PREMIÈRE PARTIE: SUR LA DEMANDE D’ANNULATION DE LA DÉCISION DE PLACEMENT EN RÉTENTION
L’avocat soulève les moyens suivants : ressortissant syrien arreté pour avoir lancé des pierres sur les policiers, à sa sortie de detention il est arreté.Il a été demandeur d’asile, pas de renouvellement de la demande d’asile.La Prefecture n’a pas demandé de laissez passer aux autorités syriennes.
Erreur de fait: pas de mention qu’il est demandeur d’asile dans les procès verbaux.
Erreurs manifestes d’appreciation: -défaut d’examen serieux de la situation : pas vu la demande d’asile en Allemagne, situation en cours d’examen, saisine des autorités syriennes et non des autorités Allemandes. -garanties de représentation: il est sous procédure reguliere en Allemagne.Pas de decision de l’Allemagne d’avoir refusé sa demande d’asile.Il ne veut pas rester en France.Il indique vouloir rentrer seul en Allemagne.Pas de risque de fuite.
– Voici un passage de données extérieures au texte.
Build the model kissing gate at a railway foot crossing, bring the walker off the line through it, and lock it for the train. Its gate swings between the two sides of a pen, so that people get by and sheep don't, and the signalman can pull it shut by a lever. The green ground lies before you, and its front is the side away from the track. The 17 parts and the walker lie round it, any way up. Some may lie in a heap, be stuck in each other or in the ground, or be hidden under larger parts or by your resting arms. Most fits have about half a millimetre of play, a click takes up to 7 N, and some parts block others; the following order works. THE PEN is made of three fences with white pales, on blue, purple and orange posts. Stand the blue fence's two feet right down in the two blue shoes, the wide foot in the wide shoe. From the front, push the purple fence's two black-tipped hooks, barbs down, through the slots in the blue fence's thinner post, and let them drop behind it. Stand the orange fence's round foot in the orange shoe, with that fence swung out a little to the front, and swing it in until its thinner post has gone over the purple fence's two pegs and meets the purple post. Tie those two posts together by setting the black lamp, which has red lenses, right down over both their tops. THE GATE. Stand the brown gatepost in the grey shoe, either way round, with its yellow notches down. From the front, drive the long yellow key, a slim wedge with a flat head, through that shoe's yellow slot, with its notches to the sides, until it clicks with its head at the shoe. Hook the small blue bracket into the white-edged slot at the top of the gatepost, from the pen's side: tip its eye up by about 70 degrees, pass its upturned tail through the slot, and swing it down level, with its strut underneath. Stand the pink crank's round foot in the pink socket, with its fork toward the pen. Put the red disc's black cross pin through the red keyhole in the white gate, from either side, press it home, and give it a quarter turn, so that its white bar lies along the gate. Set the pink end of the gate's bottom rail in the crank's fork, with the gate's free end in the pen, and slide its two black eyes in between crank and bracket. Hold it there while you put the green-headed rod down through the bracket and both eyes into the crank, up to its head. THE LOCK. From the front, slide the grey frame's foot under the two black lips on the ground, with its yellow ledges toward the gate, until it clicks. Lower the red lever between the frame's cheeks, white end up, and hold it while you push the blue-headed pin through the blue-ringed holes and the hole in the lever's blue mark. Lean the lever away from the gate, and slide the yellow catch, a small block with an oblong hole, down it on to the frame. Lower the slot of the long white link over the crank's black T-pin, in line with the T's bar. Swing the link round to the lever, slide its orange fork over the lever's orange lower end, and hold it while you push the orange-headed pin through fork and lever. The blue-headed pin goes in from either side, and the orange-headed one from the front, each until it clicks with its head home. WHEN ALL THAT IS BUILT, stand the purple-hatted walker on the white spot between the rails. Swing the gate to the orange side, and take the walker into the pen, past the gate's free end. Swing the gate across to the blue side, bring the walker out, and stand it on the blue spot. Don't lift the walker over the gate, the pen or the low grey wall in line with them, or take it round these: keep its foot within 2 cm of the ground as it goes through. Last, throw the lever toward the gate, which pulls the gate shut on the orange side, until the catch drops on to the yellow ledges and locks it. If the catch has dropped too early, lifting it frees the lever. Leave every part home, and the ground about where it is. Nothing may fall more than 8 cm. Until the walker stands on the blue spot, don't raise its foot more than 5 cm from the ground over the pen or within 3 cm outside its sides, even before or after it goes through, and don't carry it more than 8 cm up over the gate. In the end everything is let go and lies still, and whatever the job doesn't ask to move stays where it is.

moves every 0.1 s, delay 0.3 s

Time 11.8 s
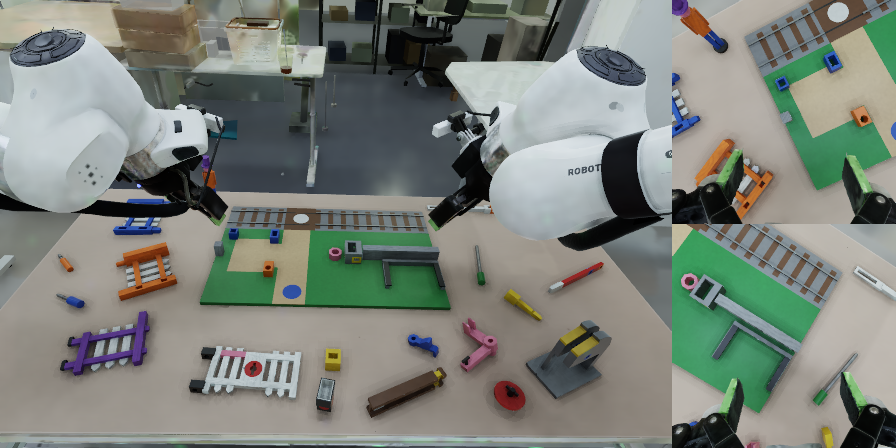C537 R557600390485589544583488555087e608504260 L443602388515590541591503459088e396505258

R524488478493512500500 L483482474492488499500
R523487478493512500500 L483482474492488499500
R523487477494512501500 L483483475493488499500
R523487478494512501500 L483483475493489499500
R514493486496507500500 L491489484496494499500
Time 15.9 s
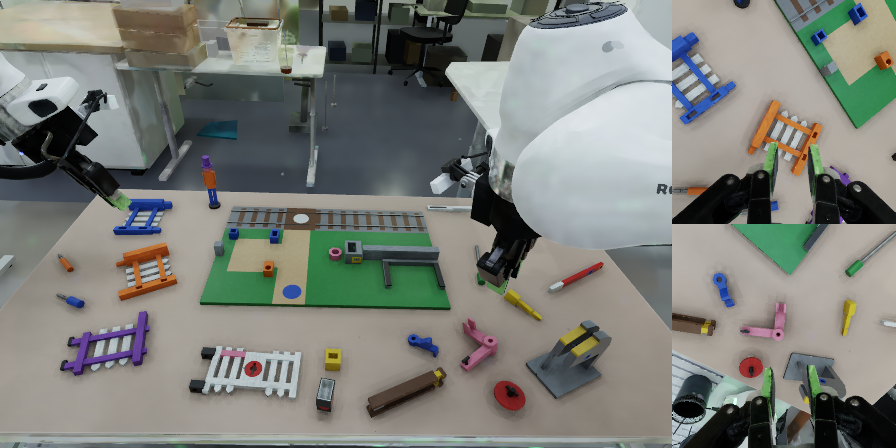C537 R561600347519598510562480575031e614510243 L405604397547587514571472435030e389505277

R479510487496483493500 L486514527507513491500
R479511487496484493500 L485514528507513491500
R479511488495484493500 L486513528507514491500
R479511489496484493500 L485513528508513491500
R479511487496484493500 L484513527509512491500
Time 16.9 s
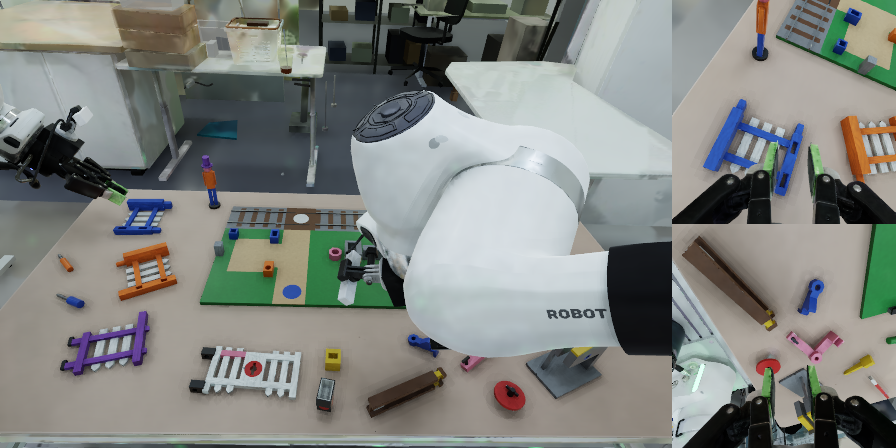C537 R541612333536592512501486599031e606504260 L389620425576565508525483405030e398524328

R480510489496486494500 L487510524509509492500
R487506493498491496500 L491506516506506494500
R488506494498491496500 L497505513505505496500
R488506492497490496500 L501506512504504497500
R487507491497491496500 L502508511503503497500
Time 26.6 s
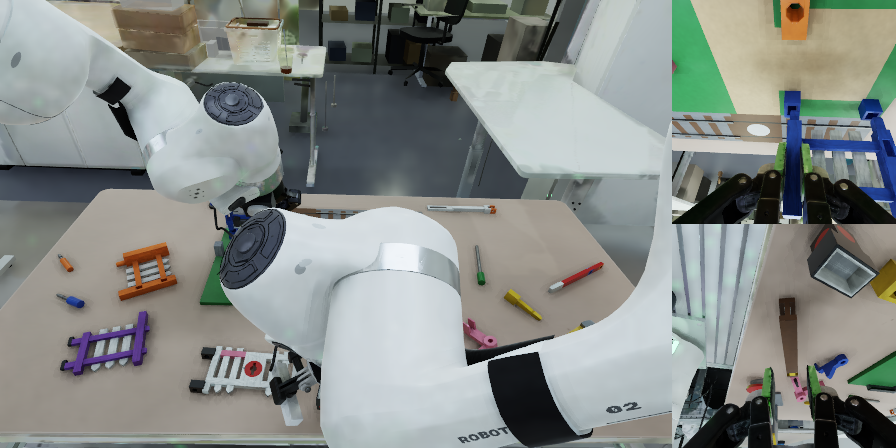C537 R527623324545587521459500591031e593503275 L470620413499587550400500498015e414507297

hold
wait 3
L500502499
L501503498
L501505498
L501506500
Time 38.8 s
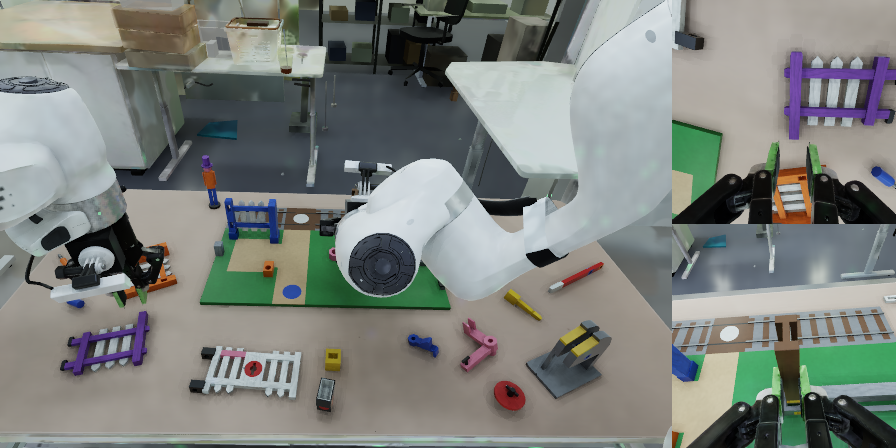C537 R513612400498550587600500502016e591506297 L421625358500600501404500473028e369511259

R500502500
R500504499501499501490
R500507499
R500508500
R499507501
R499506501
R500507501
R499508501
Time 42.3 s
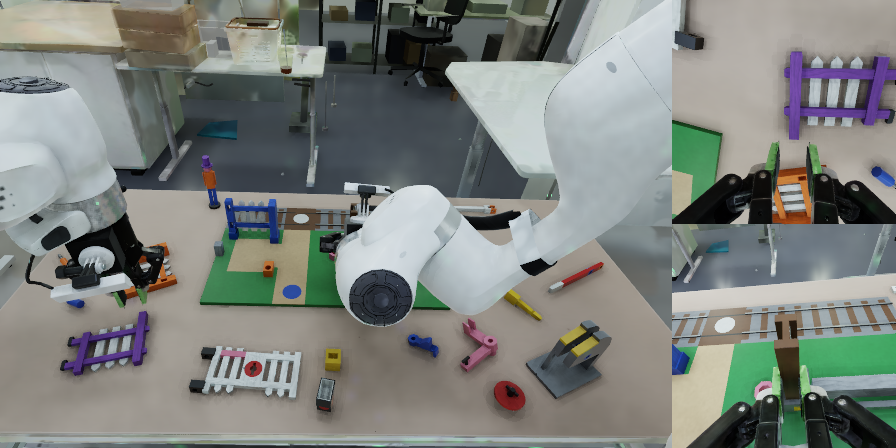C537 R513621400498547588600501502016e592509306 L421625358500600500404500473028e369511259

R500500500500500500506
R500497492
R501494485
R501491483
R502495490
— choix de la procédure: procédure DUBLIN qui n’a pas été envisagée alors qu’il n’y a pas de perspectives d’éloignement.
Le représentant de l’administration, entendu en ses observations : les autorités allemandes nous ont indiqué qu’il n’y avait pas de refus de la demande d’asile.Mr a refusé de donner ses empreintes donc nous avons saisi les autorités syriennes. Nous sommes en première prolongation, les diligences sont effectuées et en cours.
DEUXIÈME PARTIE : SUR LA REQUÊTE DE LA PRÉFECTURE A FIN DE PROLONGATION DE LA RÉTENTION
Le représentant de l’administration, entendu en ses observations ;
L’avocat soulève les moyens suivants :
Le représentant de l’administration répond à l’avocat ;
L’intéressé entendu en dernier déclare : comme j’ai une interdiction de 5 ans du territoire francais , je ne veux pas rester en france, je veux rentrer en Allemagne et continuer ma vie la bas.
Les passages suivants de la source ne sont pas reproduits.